There is an amended definition of ‘qualifying relevant person’ to clarify that a relevant person must have profits or gains or losses chargeable to tax under Schedule D, the computation of which directly takes account of the actual results of the arrangement. In addition, the definition is amended to clarify when a party to certain loan arrangements will be regarded as a ‘qualifying relevant person’.
Finance Act 2020 sets out the circumstances in which profits or gains or losses will be regarded as “taking account of the actual results of an arrangement”. These amendments apply for chargeable periods commencing on or after 1 January 2021.
Extension of Scope 2021
Finance Act 2021 provides for amendments to Part 35A (Transfer Pricing) of the Taxes Consolidation Act 1997. These amendments apply for chargeable periods commencing on or after 1 January 2022.
The definition of ‘relevant person’ is amended to ensure that, in relation to an arrangement, a supplier or acquirer, whose profits or gains or losses within the charge to tax would take account of any results of the arrangement, will be regarded as a ‘relevant person’.
The 2021 Act provides for an exclusion from the application of transfer pricing rules to the computation of non-trading income in certain circumstances. Provided certain conditions are satisfied, the exclusion will apply in respect of a transaction between certain associated persons who are both chargeable to tax in the State on the profits or gains or losses arising from the transaction, or who would be so chargeable if there were any.
Where the supplier meets this requirement but the acquirer does not, the exclusion will only apply where the acquirer is chargeable to tax on any profits or gains or losses arising from its relevant activities, or would be so chargeable if there were any, and is resident in the State.

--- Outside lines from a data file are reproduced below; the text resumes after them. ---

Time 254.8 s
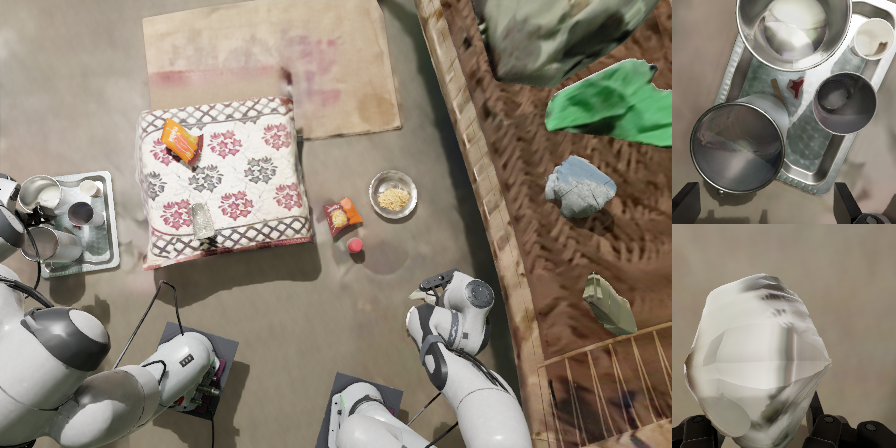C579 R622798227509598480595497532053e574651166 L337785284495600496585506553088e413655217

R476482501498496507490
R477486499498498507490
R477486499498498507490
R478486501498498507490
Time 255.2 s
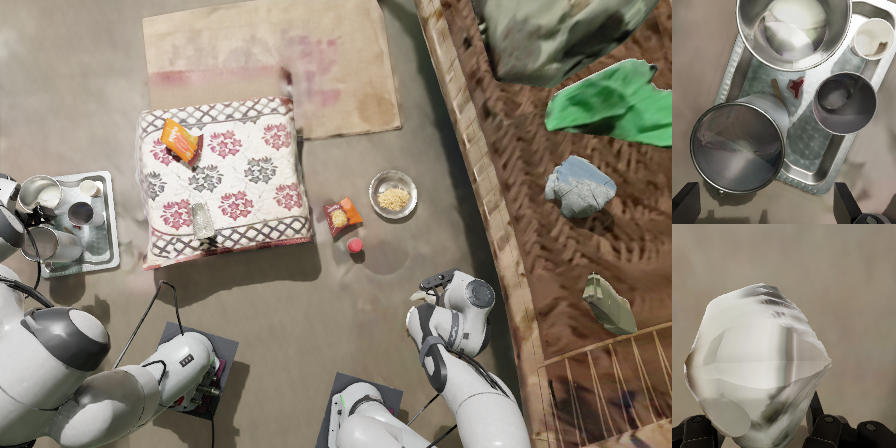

Contains anti-avoidance provisions to ensure the section operates as intended.
OECD Guidelines
Finance Act 2022, by updating the definition of “transfer pricing guideline, updates the transfer pricing rules to be construed, as far as practicable, in accordance with the 2022 version of the OECD Transfer Pricing Guidelines.
The rules previously referred to the 2017 version of the OECD Transfer Pricing Guidelines.This applies to chargeable periods commencing on or after 1 January 2023.